Afrique: ONU - Les appels de réforme du Conseil de sécurité seront-ils entendus ?

Composée de cinq membres permanents que sont la Chine, les États-Unis, la France, le Royaume-Uni et la Russie, et de dix membres non permanents désignés tous les deux ans, l'instance onusienne est l'objet de plusieurs interventions appelant à son élargissement. Le Congo figure parmi les pays qui militent assidûment pour le changement de l'organe afin qu'il soit plus représentatif, plus légitime et efficace.

Face aux difficultés que rencontre le Conseil de sécurité à se réformer, le continent africain est l'une des régions qui souhaitent qu'une transformation tenant compte des nouveaux équilibres internationaux se fasse au sein de l'organe. Ce qui s'avèrerait nécessaire, puisque la réalité actuelle du monde n'est plus celle de 1945 pour que les cinq membres permanents continuent à représenter tous les Etats, en matière de résolution des problèmes auxquels ils se trouvent confrontés, dont les conflits armés et la crise de la Covid-19.

Eu égard à cette situation, Brazzaville déplore le fait que « subsiste toujours une injustice historique » à l'ONU, et appelle à la « réparer, en garantissant à l'Afrique toute sa place au sein du Conseil de sécurité ». « En sa qualité de membre du Comité des dix de l'Union africaine sur la réforme du Conseil de sécurité des Nations unies, mon pays réaffirme solennellement l'urgence de rendre effective la représentativité de l'Afrique au sein de cet organe de l'ONU », déclarait le président Denis Sassou N'Guesso. C'était dans un message lu en septembre devant l'Assemblée générale de l'ONU par le ministre des Affaires étrangères, de la coopération et des Congolais de l'étranger, Jean-Claude Gakosso. Le chef de l'Etat congolais estime qu'en procédant de la sorte, « se consolideront davantage les valeurs de paix, de solidarité, d'équité et de progrès qu'incarne l'Organisation des Nations unies »

A l'exception de l'Afrique, l'Inde, le Japon, le Brésil et l'Allemagne, candidats à un siège permanent, réclament, eux aussi, un élargissement du Conseil pour le rendre plus représentatif et éviter qu'il devienne « obsolète ».

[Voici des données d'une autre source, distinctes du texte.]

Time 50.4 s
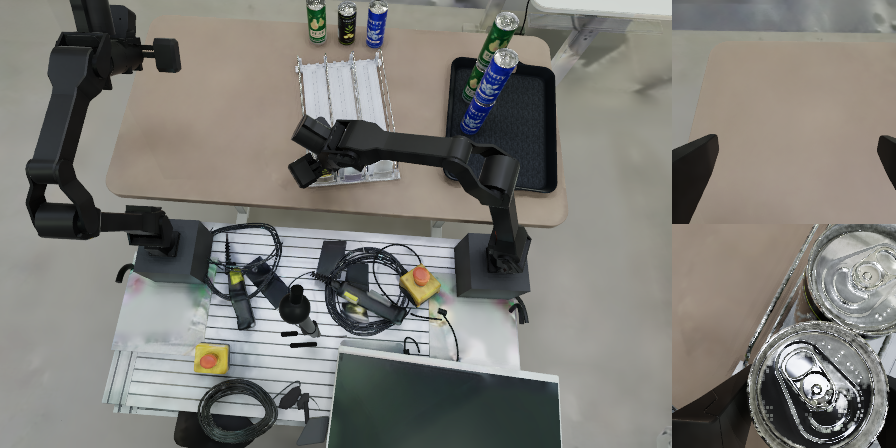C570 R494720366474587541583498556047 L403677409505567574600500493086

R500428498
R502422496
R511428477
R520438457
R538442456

La réforme est un impératif inévitable

« Si l'ONU a besoin de réformes beaucoup plus profondes, il est évident que la réforme du Conseil de sécurité est un impératif inévitable, à la fois difficile et essentiel », souligne le président de l'Assemblée générale de l'ONU, Volkan Bozkir.

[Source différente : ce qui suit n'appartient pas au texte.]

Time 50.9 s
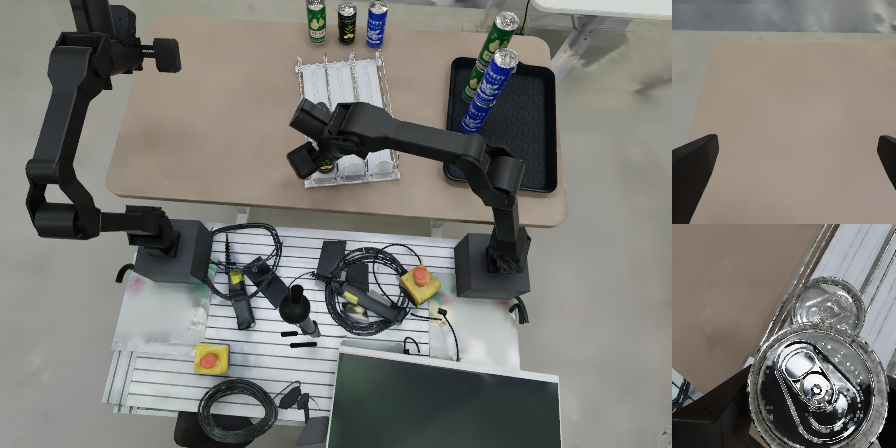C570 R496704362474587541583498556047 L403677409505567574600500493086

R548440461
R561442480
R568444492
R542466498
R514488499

Pour l'heure, on sait que Paris est en faveur d'un élargissement de l'organe de l'ONU. D'autres propositions visent l'augmentation à vingt-six du nombre de membres du Conseil dont ceux qui sont permanents et les non permanents, avec prolongation éventuelle du mandat. C'est ce que souhaite la France qui soutient les candidatures allemande, brésilienne, indienne et japonaise ainsi qu'une présence renforcée des Africains pour deux sièges. Pourtant en 2018, ses autorités ont rejeté une suggestion du vice-chancelier allemand, Olaf Scholz, visant à remplacer le siège français par un siège européen.

Selon Andrew Bacevich, professeur de relations internationales à l'Université américaine de Boston, les chances de succès d'une réforme « sont proches de zéro ». « Parce qu'elle veut dire une perte de pouvoir, de statut, pour les cinq membres permanents », explique-t-il, ajoutant qu'actuellement, le Conseil « sert largement les intérêts des Etats-Unis, de la Russie, de la France, du Royaume-Uni et de la Chine. Et donc ces pays n'accepteront aucune restructuration ».

Des experts pensent, par ailleurs, que le projet de réforme du Conseil a moins de chance d'aboutir parce qu'il pourrait alourdir le fonctionnement de l'organe et le processus de décision de sécurité, alors que cet organe a été conçu sur une logique d'efficacité. Ce qui l'empêcherait d'assurer la fonction pour laquelle il a été créé : une instance restreinte qui selon l'article 24 de la charte, doit « assurer l'action rapide et efficace de l'organisation », dans le cadre de sa responsabilité principale en matière de maintien de la paix et de la sécurité internationales. Le Conseil de sécurité peut, en effet, décider de sanctions internationales et d'un recours à la force dans le monde.